The 2011-2012 legislative session saw the passage of one of the largest reforms to Workers’ Compensation law in nearly a decade, Senate Bill 863 (SB 863).

The reforms, supported by a coalition of labor and business representatives, increased permanent disability benefits while also instituting a number of cost-saving reforms. The intent was that the cost savings would balance out the cost of the increased disability benefits.

Senate Labor & Industrial relations committee members recently held a hearing on the challenges and opportunities that have come to light in the process of implementing SB 863. Testimony came from more than a dozen representatives of industry, labor, and research institutes tasked with monitoring and tracking the Workers’ Compensation insurance system. Over four hours, participants outlined lessons learned and opportunities for improvement.
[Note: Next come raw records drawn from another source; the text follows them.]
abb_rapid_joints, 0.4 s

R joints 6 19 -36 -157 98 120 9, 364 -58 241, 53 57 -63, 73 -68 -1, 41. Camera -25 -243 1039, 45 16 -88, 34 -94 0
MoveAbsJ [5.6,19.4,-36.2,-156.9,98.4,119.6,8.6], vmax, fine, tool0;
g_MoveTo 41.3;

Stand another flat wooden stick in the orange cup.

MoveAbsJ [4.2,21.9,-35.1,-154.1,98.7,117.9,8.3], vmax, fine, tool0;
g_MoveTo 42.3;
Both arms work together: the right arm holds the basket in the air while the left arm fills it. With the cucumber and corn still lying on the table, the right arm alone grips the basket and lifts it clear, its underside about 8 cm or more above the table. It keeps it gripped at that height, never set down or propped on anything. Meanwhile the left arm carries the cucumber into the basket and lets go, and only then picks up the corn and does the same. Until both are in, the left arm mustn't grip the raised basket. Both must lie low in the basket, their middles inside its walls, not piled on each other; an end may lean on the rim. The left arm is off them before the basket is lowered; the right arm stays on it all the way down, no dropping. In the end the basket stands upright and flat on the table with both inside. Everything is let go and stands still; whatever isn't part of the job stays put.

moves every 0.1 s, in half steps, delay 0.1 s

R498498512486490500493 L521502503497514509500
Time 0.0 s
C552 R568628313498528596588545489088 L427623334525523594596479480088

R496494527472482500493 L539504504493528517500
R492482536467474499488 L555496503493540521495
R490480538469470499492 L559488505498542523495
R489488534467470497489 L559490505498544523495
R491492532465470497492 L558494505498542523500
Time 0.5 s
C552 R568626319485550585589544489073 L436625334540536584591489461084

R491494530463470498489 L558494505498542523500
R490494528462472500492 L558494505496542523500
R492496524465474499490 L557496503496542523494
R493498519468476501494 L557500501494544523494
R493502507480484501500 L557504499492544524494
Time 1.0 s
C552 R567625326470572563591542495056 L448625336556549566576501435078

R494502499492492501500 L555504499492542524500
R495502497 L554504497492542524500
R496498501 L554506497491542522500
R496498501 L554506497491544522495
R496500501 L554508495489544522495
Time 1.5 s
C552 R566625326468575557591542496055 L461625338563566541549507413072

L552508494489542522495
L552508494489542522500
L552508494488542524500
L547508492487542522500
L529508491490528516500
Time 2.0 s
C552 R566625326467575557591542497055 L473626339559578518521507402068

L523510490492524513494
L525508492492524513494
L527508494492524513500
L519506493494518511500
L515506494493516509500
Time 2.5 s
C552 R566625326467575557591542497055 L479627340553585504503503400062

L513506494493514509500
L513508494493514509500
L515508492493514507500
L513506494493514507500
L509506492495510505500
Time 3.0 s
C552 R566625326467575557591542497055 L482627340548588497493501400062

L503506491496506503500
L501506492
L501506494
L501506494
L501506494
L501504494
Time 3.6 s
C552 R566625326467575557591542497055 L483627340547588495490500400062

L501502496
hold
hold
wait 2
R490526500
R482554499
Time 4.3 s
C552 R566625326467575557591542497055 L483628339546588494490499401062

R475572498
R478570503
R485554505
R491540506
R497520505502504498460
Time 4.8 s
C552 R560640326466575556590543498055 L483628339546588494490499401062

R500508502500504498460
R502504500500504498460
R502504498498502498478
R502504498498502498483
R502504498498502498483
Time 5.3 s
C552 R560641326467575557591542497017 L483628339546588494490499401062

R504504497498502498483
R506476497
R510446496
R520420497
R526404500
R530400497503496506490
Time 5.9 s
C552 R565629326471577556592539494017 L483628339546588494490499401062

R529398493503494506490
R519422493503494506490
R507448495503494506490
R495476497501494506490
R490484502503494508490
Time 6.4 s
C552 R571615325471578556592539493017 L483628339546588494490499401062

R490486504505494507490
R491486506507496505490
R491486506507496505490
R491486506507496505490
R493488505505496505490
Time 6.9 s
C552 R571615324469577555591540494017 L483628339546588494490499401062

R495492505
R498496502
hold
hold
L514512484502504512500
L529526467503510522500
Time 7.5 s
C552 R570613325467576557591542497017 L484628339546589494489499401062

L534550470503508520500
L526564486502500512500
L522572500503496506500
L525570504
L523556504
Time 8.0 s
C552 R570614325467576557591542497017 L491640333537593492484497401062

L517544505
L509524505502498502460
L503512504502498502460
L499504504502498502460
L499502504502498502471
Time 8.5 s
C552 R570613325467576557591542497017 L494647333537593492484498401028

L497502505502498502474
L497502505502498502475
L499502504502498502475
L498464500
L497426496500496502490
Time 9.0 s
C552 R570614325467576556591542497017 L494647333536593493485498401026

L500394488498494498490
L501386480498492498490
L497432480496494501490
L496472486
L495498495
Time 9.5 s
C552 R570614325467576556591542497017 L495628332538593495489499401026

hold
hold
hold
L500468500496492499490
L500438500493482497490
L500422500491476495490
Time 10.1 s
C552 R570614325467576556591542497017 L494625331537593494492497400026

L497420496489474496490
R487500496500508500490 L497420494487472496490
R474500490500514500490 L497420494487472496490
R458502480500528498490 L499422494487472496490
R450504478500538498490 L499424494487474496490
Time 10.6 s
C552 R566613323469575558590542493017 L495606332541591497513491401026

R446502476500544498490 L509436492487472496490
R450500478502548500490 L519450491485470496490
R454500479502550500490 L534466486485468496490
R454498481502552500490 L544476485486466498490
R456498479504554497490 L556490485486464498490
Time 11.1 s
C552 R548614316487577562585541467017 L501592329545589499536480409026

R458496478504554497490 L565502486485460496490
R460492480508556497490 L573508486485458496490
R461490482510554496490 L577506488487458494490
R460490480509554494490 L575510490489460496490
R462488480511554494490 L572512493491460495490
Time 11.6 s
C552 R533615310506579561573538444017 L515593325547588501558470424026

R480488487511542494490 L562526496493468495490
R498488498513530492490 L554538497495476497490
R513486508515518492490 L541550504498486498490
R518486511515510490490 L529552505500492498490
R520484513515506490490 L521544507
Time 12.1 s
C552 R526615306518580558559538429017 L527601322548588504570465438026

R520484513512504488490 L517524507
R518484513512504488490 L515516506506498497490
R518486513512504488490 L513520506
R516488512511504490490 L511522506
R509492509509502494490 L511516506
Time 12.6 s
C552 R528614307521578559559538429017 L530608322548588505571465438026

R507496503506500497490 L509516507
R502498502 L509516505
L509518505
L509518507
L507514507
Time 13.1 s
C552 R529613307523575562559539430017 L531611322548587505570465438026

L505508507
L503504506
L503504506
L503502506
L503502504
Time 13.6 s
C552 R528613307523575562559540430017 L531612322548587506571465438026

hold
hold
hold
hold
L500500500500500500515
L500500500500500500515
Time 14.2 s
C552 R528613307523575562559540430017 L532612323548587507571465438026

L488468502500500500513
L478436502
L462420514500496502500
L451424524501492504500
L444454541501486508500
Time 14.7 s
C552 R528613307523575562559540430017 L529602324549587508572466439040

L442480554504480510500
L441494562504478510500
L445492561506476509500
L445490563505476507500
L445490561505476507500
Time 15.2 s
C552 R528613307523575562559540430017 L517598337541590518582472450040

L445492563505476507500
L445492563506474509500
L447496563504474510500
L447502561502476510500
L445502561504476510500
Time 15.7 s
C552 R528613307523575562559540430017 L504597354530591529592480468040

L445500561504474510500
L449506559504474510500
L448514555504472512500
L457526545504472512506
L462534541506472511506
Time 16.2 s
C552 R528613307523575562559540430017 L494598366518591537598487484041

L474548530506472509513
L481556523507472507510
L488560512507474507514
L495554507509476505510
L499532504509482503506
One of the biggest “misses” of the reform, according to participants, was the prediction of how many Independent Medical Reviews would be conducted. The Independent Medical Review (IMR) process replaced a lengthy and more complicated system in which attorneys and judges determined the medical necessity of specific treatment programs, saving costs by establishing a bureaucratic administrative process based on input from medical professionals. The expectation was that 100% of cases formerly addressed through litigation would convert to the IMR process (roughly 50,000 cases.) Instead, the simplified and less costly IMR process actually resulted in nearly 150,000 requests!

Thankfully, IMR costs account for only 0.3% of all Workers’ Compensation costs – so the error in prediction has not had too dramatic a financial impact. However, the over-utilization of the system provides important information for future reforms. Claims administration represents more than 30% of all workers’ compensation costs, so a certain number of reform proposals focus on simplifying the claims administration process. However, the IMR reform experience highlights that making processes simpler also lowers the bar to participating in those processes. Attempts to simplify claim administration may be offset by increased numbers or complexity of claims.

Another “miss” of the reforms – though it is difficult to see how this could be avoided – is that the process of establishing fee schedules for various services is a slow one. Even today, a full two years into the process, certain fee schedules have not been completed. Because there is the expectation that the schedules will be completed at some point in the future, insurers have been delaying payment to providers in order to wait and use the established fee schedule (rather than risk overcompensating providers.) This has caused a significant amount of friction in the system, and has ultimately increased costs by increasing the administrative time spent dealing with irate providers attempting to collect bills.

The general consensus of hearing participants was that there were a number of small, near-term legislative tweaks that could improve the functioning of the reforms. They felt, however, that it was too soon in the process to definitely declare SB 863 a success or failure, and that legislative efforts to dramatically reorganize the reforms were premature. We will continue to monitor the Workers’ Compensation legislative landscape as it develops throughout this legislative session.